Fresnel deduced a whole range of formulas that allow you to perform all the necessary calculations.

Formulas for situations with different polarizations differ.This is due to the fact that polarization affects the characteristics of the beam and it is reflected in different ways. When light falls at a certain angle, the reflected beam can be completely polarized. This angle is called the Brewster angle, it depends on the refraction characteristics of the media at the interface.

By the way! The reflected beam is always polarized, even if the incident light was unpolarized.

Huygens principle

Huygens is a Dutch physicist who succeeded in deriving principles that make it possible to describe waves of any nature. It is with its help that most often they prove both the law of reflection and law of refraction of light.

This is the simplest schematic representation of the Huygens principle.

In this case, the light is understood as a wave of a flat shape, that is, all wave surfaces are flat. In this case, the wave surface is a set of points with oscillations in the same phase.

The wording goes like this: any point to which the perturbation has come subsequently becomes a source of spherical waves.

In the video, a law from grade 8 physics is explained in very simple words using graphics and animation.

Fedorov's shift

It is also called the Fedorov-Ember effect. In this case, there is a displacement of the light beam with total internal reflection. In this case, the shift is insignificant, it is always less than the wavelength. Because of this displacement, the reflected beam does not lie in the same plane as the incident one, which goes against the law of light reflection.

The diploma for scientific discovery was awarded to F.I. Fedorov in 1980.

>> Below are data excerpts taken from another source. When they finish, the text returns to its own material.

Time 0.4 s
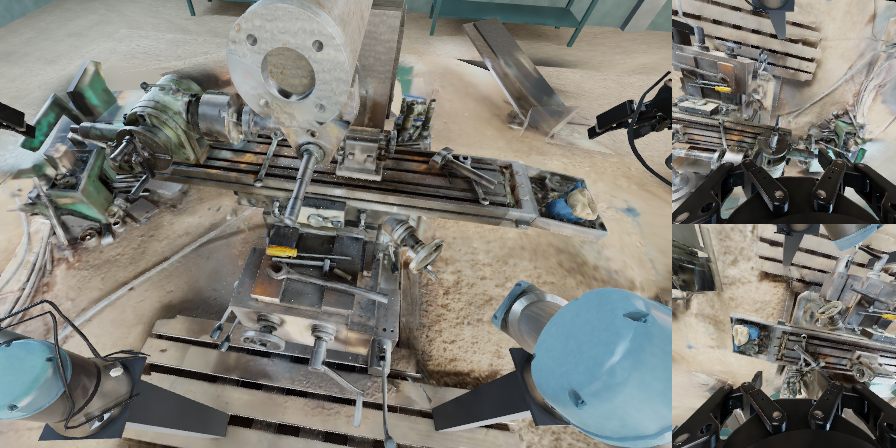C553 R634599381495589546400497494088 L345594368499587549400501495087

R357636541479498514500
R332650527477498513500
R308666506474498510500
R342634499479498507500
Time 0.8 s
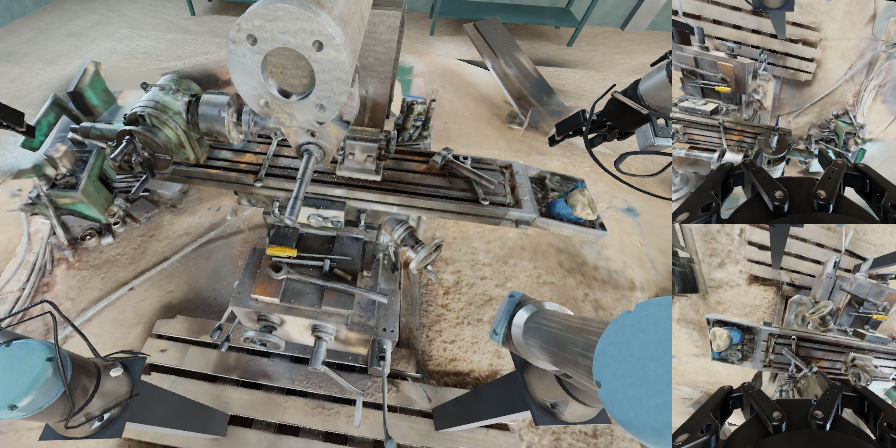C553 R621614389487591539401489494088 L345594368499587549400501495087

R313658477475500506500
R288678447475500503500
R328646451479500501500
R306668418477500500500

The lateral displacement of the rays was theoretically proved by a Soviet scientist in 1955 thanks to mathematical calculations. As for the experimental confirmation of this effect, a little later the French physicist Amber did it.

Use of the law in practice

Examples of light reflection are ubiquitous.

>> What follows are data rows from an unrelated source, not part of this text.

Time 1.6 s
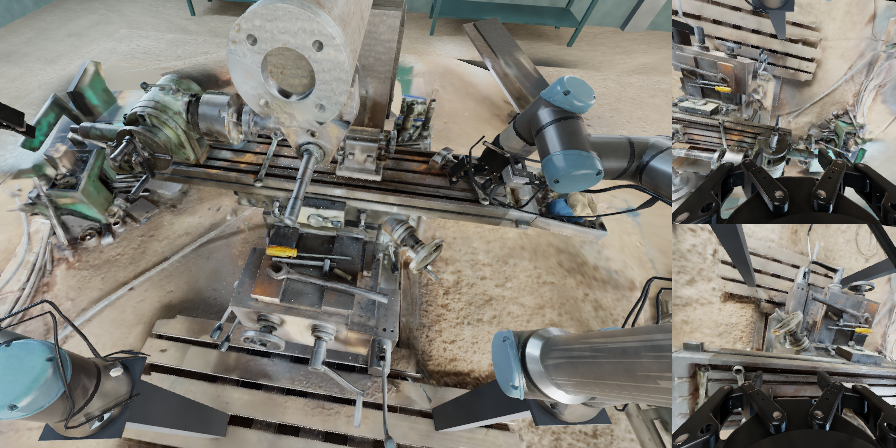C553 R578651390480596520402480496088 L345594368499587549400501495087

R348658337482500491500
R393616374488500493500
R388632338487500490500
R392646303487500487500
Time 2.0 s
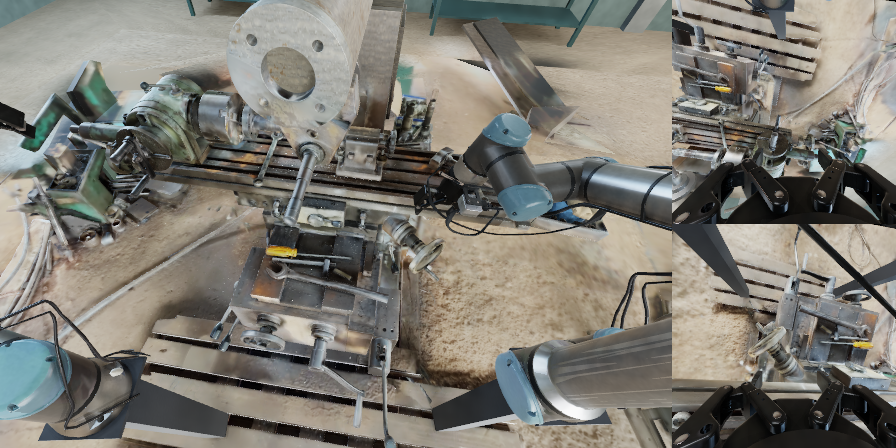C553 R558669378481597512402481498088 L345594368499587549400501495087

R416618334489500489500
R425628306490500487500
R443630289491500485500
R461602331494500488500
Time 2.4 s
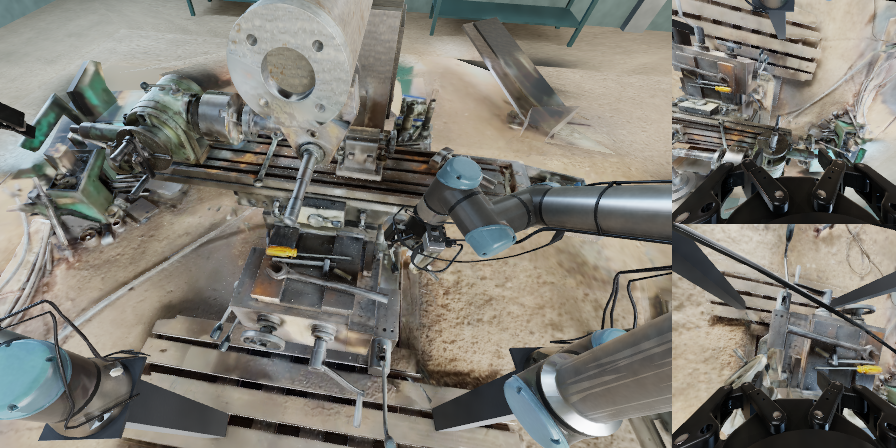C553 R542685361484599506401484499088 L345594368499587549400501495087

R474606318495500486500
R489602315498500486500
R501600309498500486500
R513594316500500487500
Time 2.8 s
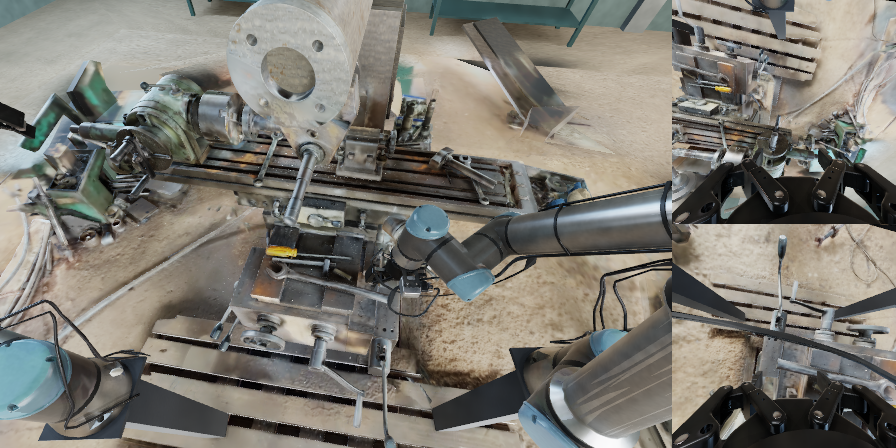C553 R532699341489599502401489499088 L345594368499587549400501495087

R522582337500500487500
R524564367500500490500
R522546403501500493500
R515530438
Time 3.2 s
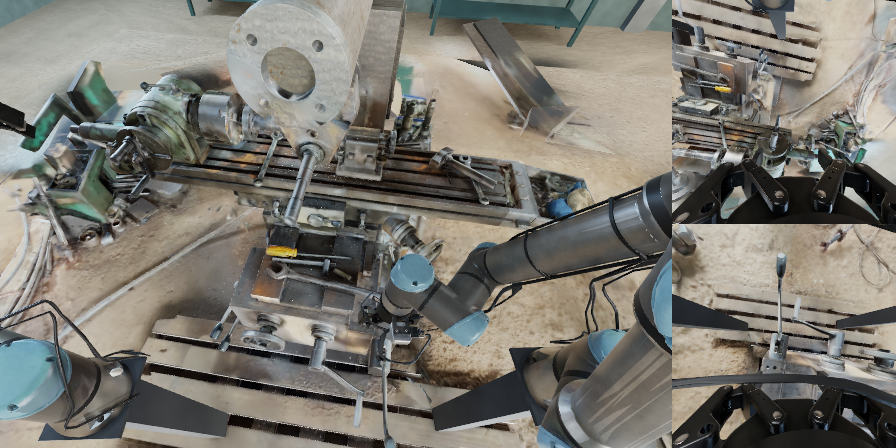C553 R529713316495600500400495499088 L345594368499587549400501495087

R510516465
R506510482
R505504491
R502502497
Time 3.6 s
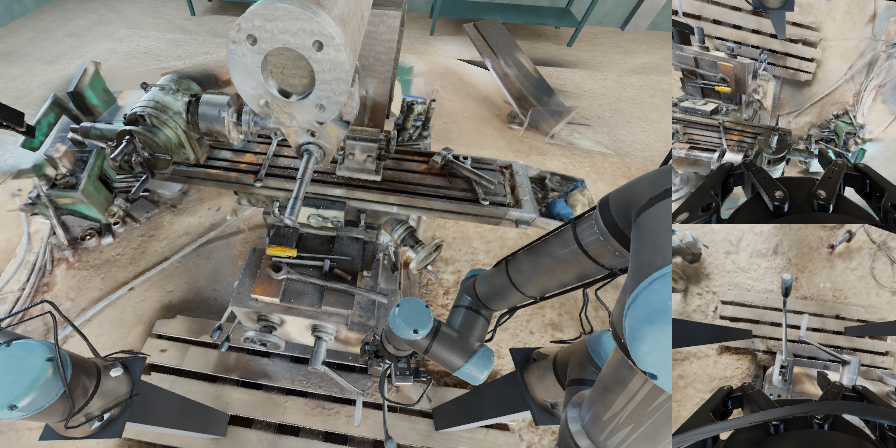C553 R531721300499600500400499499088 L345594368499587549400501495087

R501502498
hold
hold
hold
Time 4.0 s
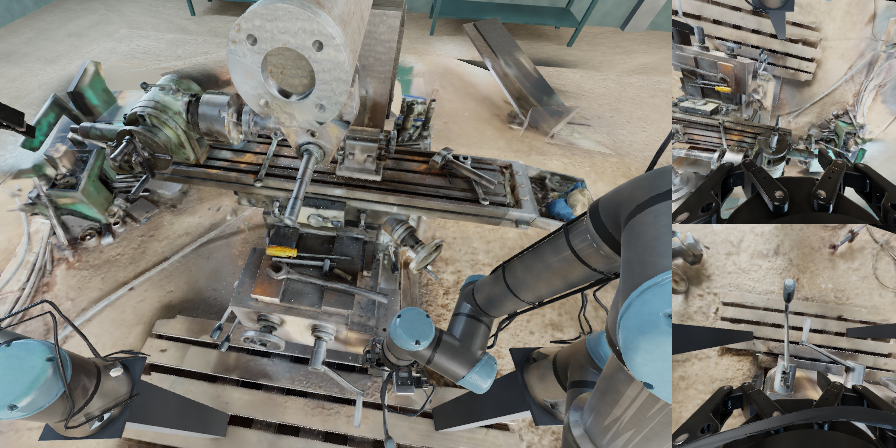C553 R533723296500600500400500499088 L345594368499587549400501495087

The law in question is much more common than it seems. This principle is widely used in various fields:

1. Mirror is the simplest example. It is a smooth surface that reflects light and other types of radiation well. Both flat versions and elements of other shapes are used, for example, spherical surfaces allow objects to be moved away, which makes them indispensable as rear-view mirrors in a car.
2. Various optical equipment also works due to the considered principles. This includes everything from glasses, which are found everywhere, to powerful telescopes with convex lenses or microscopes used in medicine and biology.
3. Ultrasound devices also use the same principle. Ultrasound equipment allows for accurate examinations. X-rays propagate according to the same principles.
4. microwave ovens - Another example of the application of the law in question in practice. It also includes all equipment that operates due to infrared radiation (for example, night vision devices).
5. concave mirrors allow flashlights and lamps to increase performance. In this case, the power of the light bulb can be much less than without the use of a mirror element.

By the way! Through the reflection of light, we see the moon and stars.

The law of reflection of light explains many natural phenomena, and knowledge of its features made it possible to create equipment that is widely used in our time.